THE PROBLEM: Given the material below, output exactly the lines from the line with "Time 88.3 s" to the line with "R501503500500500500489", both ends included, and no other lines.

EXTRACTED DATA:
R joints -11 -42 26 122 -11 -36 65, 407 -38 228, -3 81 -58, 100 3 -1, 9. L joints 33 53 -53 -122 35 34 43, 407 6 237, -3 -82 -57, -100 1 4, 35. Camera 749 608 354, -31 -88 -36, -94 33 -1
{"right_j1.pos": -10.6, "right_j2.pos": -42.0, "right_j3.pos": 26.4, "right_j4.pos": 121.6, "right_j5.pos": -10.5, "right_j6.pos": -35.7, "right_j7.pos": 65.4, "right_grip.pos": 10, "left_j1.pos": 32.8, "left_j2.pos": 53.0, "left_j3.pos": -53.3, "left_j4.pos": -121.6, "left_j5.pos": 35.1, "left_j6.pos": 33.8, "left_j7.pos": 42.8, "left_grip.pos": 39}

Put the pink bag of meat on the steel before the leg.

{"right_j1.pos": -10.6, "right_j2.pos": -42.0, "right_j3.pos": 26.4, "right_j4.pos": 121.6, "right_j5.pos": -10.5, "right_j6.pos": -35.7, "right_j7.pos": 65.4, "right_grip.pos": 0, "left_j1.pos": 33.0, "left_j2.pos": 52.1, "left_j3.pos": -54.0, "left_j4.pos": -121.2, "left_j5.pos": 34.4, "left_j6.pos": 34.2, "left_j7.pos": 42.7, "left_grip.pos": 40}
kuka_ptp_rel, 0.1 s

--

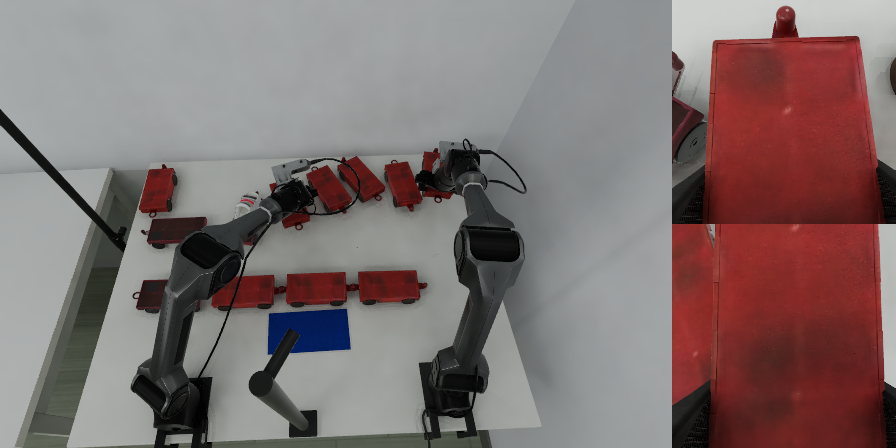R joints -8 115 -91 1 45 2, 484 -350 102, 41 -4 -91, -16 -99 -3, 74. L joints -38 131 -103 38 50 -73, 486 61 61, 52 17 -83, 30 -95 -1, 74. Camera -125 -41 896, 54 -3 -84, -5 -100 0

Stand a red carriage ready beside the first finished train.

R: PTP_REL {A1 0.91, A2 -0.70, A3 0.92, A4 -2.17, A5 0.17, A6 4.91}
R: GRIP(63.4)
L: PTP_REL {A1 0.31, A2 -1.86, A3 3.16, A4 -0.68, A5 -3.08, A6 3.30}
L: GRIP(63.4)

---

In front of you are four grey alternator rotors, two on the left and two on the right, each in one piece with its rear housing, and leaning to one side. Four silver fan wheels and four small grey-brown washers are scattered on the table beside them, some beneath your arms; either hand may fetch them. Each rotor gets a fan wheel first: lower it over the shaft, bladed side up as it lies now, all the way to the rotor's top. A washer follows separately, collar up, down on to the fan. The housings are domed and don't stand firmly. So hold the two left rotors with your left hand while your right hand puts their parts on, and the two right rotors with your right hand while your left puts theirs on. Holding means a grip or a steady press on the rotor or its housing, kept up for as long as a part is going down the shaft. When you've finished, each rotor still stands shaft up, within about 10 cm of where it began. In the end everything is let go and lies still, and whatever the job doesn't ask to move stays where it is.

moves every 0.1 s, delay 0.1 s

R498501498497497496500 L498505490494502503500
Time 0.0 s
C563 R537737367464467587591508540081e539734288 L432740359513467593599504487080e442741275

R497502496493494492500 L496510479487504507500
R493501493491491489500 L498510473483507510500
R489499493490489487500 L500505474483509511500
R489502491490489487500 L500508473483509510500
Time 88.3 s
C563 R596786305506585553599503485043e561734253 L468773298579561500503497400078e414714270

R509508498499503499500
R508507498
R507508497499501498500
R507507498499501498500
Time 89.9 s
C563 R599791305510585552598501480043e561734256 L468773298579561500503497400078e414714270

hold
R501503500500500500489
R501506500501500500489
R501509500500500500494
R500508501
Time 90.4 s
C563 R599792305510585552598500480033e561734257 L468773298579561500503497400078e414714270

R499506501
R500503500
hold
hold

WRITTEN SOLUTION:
Time 88.3 s
C563 R596786305506585553599503485043e561734253 L468773298579561500503497400078e414714270

R509508498499503499500
R508507498
R507508497499501498500
R507507498499501498500
Time 89.9 s
C563 R599791305510585552598501480043e561734256 L468773298579561500503497400078e414714270

hold
R501503500500500500489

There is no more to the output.